La Cour rappelle que les sociétés ne peuvent pas invoquer des normes communautaires de manière abusive ou frauduleuse. Mais le fait qu'une société a été créée dans un État membre dans le but de bénéficier d'une législation plus avantageuse n'est pas, à elle seule, suffisante pour conclure à l'existence d'un usage abusif de la liberté d'établissement, explique-t-elle. Même si Cadbury Schweppes a décidé d'établir CSTS et CSTI à Dublin dans le but avoué de bénéficier d'un régime fiscal favorable, cela ne constitue pas, en soi, un abus, et n'exclut pas que Cadbury Schweppes puisse invoquer le droit communautaire, indique-t-elle. Mais la Cour note que la législation sur les SEC comporte une différence de traitement des sociétés résidentes en fonction du niveau d'imposition frappant la société qu'elles contrôlent. Cette différence de traitement crée un désavantage fiscal pour la société résidente à laquelle la législation sur les SEC est applicable. Cette législation est donc contraire au principe de la liberté d'établissement. La Cour rappelle que cette législation peut toutefois être justifiée: - si elle vise spécifiquement les montages purement artificiels destinés uniquement à éluder l'impôt national normalement dû ; - si elle ne va pas au-delà de ce qui est nécessaire pour atteindre cet objectif.
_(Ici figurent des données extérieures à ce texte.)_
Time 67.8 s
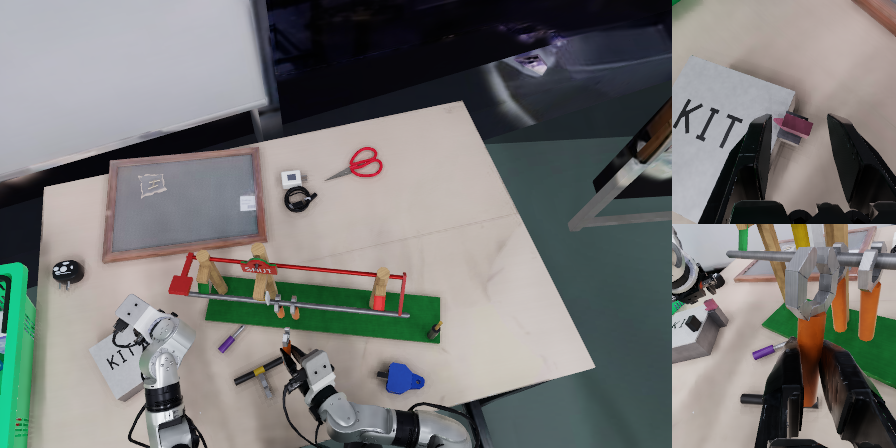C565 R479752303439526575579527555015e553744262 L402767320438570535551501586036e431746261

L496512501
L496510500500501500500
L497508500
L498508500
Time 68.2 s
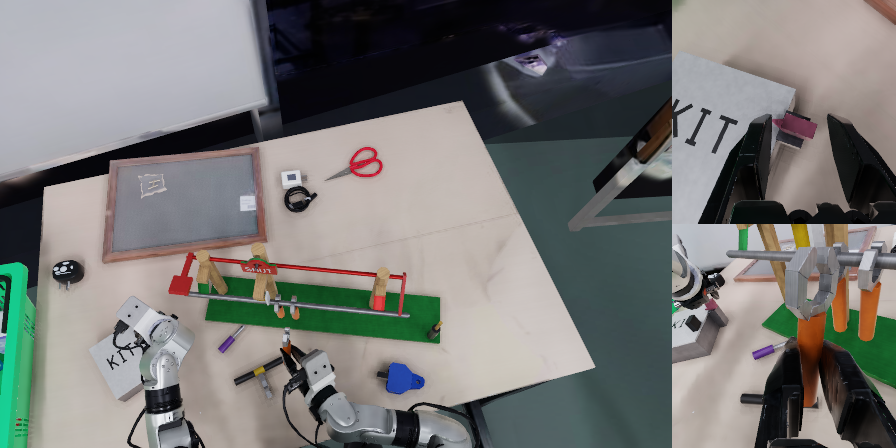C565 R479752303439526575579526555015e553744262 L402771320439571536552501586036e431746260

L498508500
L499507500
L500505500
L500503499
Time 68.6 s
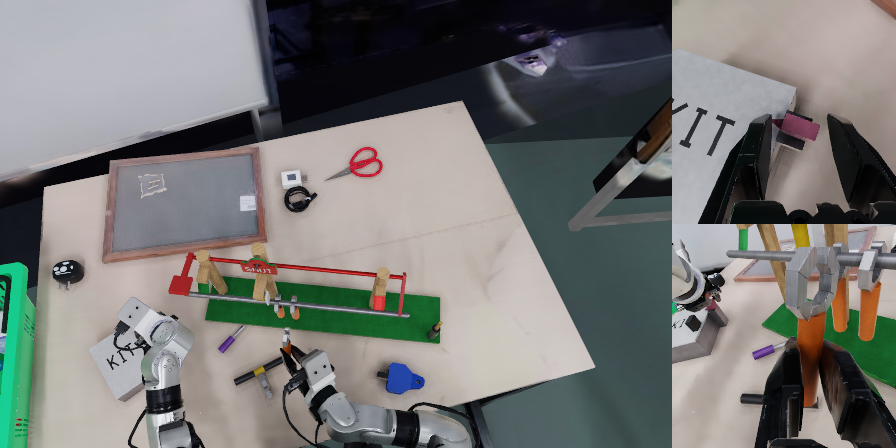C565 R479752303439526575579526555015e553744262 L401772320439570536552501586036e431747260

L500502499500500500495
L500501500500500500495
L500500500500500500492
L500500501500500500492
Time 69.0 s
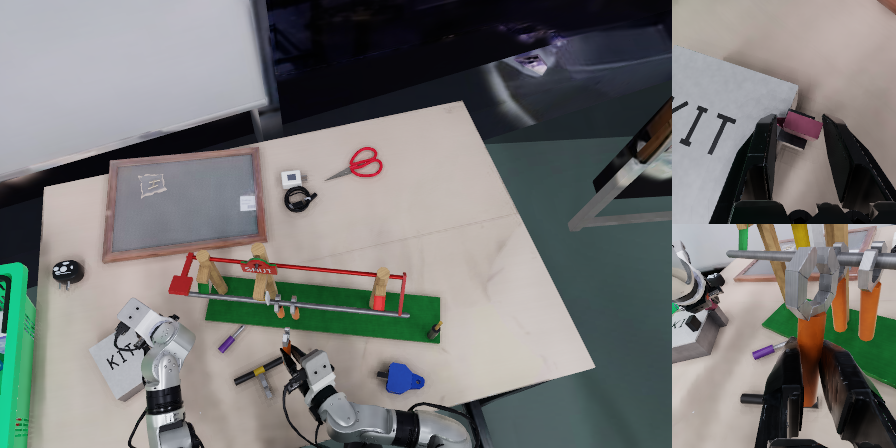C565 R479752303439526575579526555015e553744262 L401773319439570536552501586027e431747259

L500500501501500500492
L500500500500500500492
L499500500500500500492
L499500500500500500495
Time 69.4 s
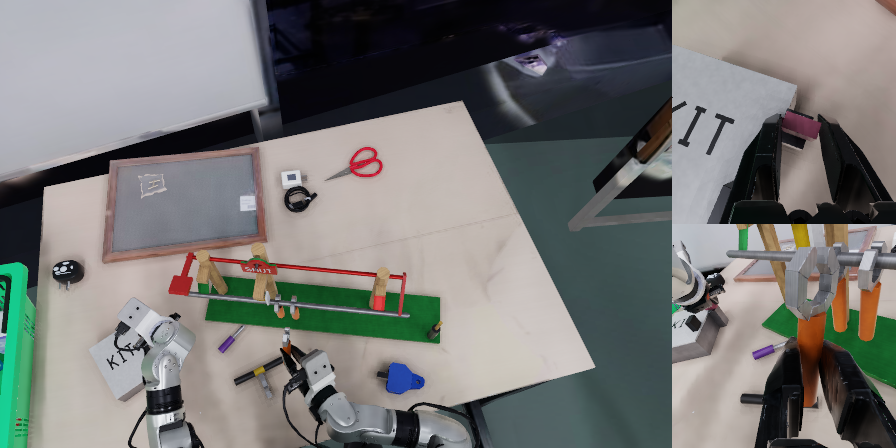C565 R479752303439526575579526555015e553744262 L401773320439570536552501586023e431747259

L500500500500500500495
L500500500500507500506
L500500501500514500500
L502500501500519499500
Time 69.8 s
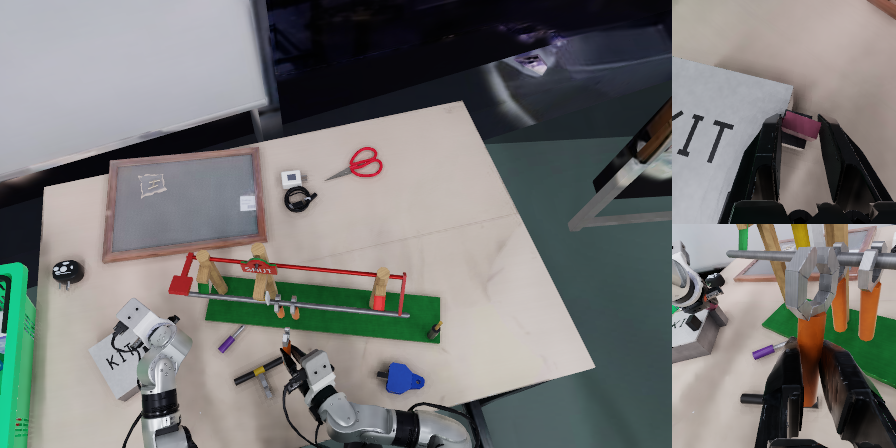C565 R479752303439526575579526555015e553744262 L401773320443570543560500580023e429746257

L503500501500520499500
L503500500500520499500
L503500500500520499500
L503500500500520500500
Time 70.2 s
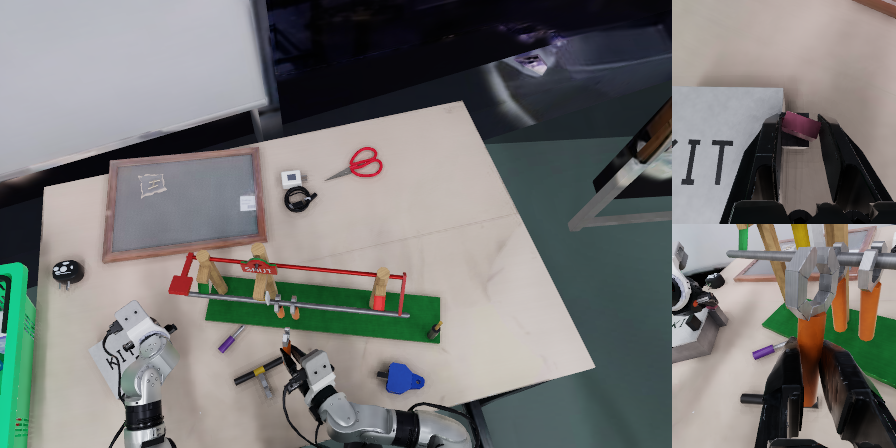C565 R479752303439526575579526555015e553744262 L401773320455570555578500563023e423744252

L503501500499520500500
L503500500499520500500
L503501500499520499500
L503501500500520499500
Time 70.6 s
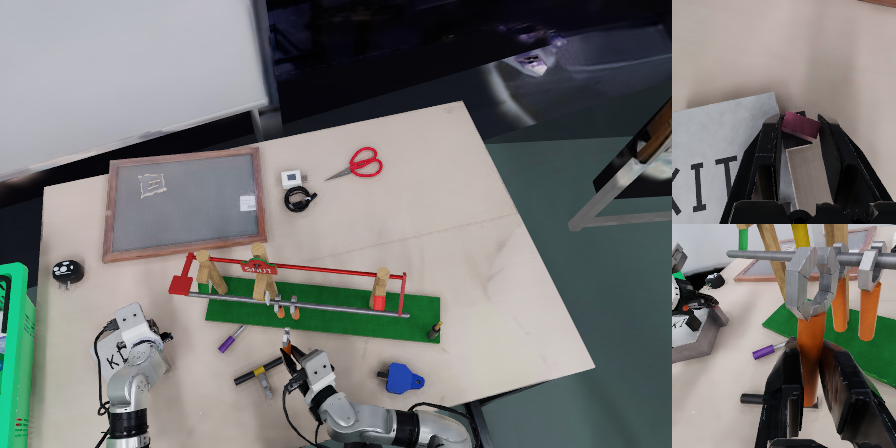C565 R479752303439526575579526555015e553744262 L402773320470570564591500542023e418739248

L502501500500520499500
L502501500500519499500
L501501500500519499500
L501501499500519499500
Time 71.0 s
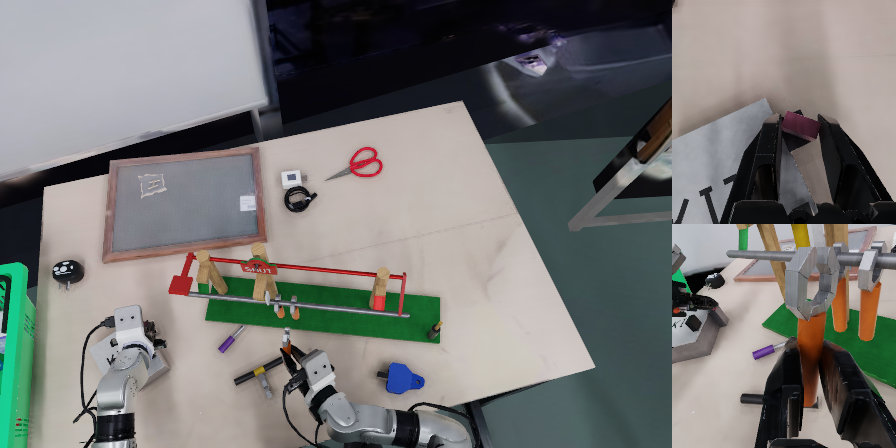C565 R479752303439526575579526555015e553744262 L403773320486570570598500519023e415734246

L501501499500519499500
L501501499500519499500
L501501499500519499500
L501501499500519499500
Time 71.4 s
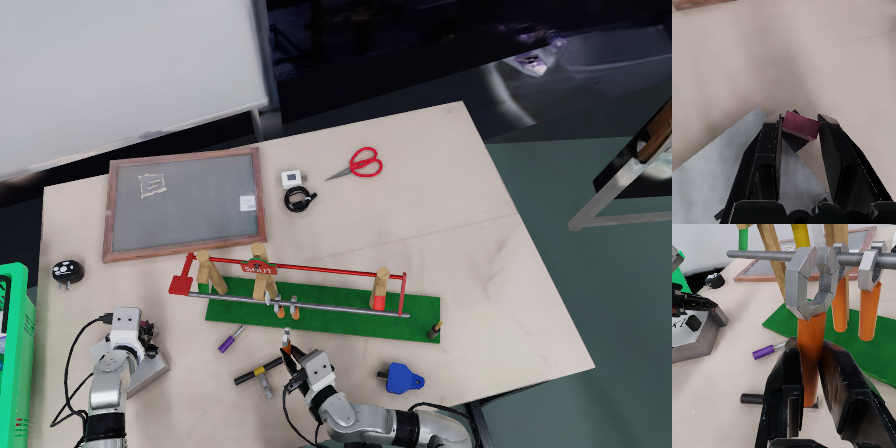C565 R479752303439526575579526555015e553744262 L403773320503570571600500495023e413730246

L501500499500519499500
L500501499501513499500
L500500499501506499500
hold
Elle se penche ensuite sur l'exception des 90% (voir supra), une disposition de la loi britannique qui exonère une société dans des situations dans lesquelles l'existence d'un montage purement artificiel aux seules fins fiscales apparaît exclue (par exemple la distribution de 90% des bénéfices d'une filiale à sa société mère ou l'accomplissement par la SEC d'activités commerciales). En appliquant ensuite le test du « mobile », elle constate que le fait que la volonté d'obtenir un allègement fiscal a inspiré la constitution de la SEC ainsi que la conclusion de transactions entre la SEC et la société résidente n'est pas suffisant pour conclure à l'existence d'un montage purement artificiel. Elle note que la constatation de l'existence d'un tel montage exige, « outre un élément subjectif, qu'il ressorte d'éléments objectifs et vérifiables produits par la société résidente relatifs, notamment, au degré d'existence physique de la SEC en termes de locaux, de personnel et d'équipements, que la constitution d'une SEC ne correspond pas à une réalité économique, c'est-à-dire à une implantation réelle ayant pour objet l'accomplissement d'activités économiques effectives dans l'État membre d'accueil ». Et de conclure: « Il incombe aux Special Commissioners de vérifier si le test du mobile se prête à une interprétation qui prend en compte de tels critères objectifs ». Si tel est le cas, la législation sur les SEC devrait être considérée comme compatible avec le droit communautaire. Mais « si les critères sur lesquels repose ce test signifient qu'une société résidente entre dans le champ d'application de la législation, nonobstant l'absence d'éléments objectifs de nature à révéler l'existence d'un montage purement artificiel, la législation serait contraire au droit communautaire ».